Eszter est comédienne. "Le faon" est le long monologue intérieur qu'elle déroule, le temps de regagner son domicile depuis la maison d'une amie chez qui elle a passé la nuit, à l'attention de celui que l'on devine être son amant.

On comprend rapidement qu'à l'instar d'Emerence, l'atypique héroïne de "La porte", Eszter est un personnage peu banal... Elle se dépeint elle-même comme égoïste, peu aimable. Elle prétend aussi se sentir "floue", insignifiante, comme si elle n'avait pas de personnalité propre. Elle en déduit que c'est ce qui lui confère le talent troublant avec lequel elle imite les autres, et habite littéralement les personnages qu'elle joue, sur scène ou dans la vie. Elle dévide son monologue avec une totale sincérité, n'édulcore ni ses pensées ni ses sentiments, se montrant parfois cruelle, ou terriblement cynique.

Le récit avance de manière parcellaire, sans logique chronologique, ni même thématique, mais au fil des errements de sa pensée, des associations d'idées, le détail d'un souvenir en appelant un autre avec lequel il n'a a priori aucun lien...
C'est avec parcimonie que nous sont livrés les éléments constitutifs de la cohérence du récit, les allers-retours entre passé et présent nous éclairant peu à peu sur son enfance comme sur sa vie de jeune adulte. On découvre ainsi les circonstances qui ont fait d'elle cette femme sèche, dure avec les autres et sans complaisance envers elle-même.
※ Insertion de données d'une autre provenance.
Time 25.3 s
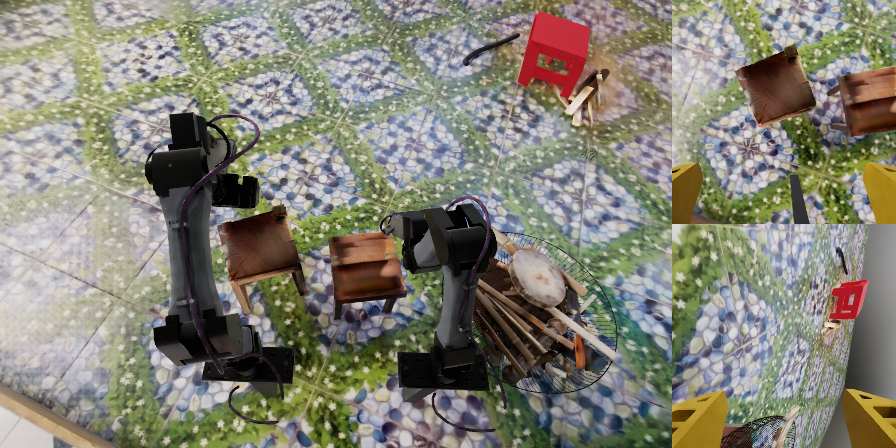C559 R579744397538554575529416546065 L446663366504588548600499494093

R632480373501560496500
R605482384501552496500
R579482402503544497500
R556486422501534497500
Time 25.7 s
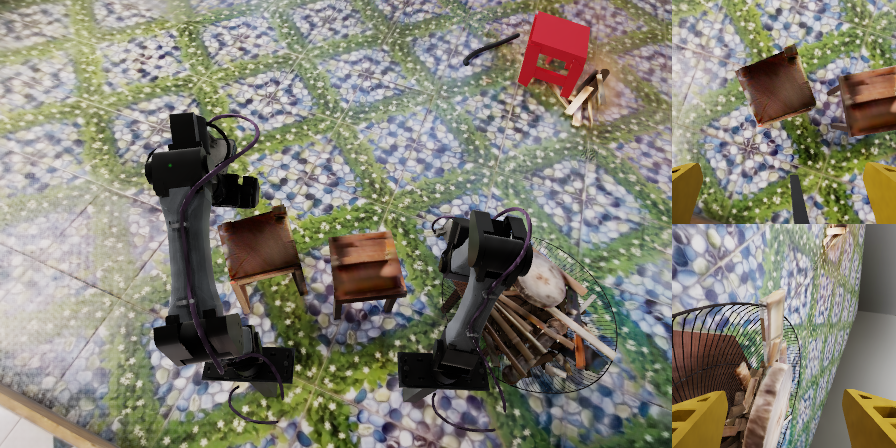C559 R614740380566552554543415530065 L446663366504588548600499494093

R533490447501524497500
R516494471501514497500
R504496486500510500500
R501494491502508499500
Fille de parents qu'elle admirait profondément, formant un couple si aimant qu'elle n'a jamais trouvé sa place à leurs côtés, son enfance a été marquée par la pauvreté. Son père, avocat retiré de la vie professionnelle par principe, passait ses journées à entretenir ses plantes et à refuser de plaider les causes perdues des rares clients qui venaient le solliciter. Sa mère, belle femme à l'élégance naturelle, issue d'une famille d'aristocrates ne lui ayant jamais pardonné son mariage avec un raté, donnait des leçons de piano aux jeunes filles de leur quartier, source d'un revenu insuffisant à faire vivre la famille.

Par l'intermédiaire d'anecdotes riches en détails significatifs, elle évoque cette misère, et le quotidien dans le quartier de la Digue, où Eszter, débrouillarde, laborieuse, robuste, gérait l'intendance de la maison, le ménage, dispensait des cours à ses camarades de classe, les faisant échouer si besoin pour qu'elles continuent à avoir besoin d'elle... car très vite, la jeune fille a su faire preuve de malignité et d'inventivité dès qu'il était question de gagner quelque sou. Adulte, et à peu près à l'abri du besoin, elle en gardera une avarice quasi maladive...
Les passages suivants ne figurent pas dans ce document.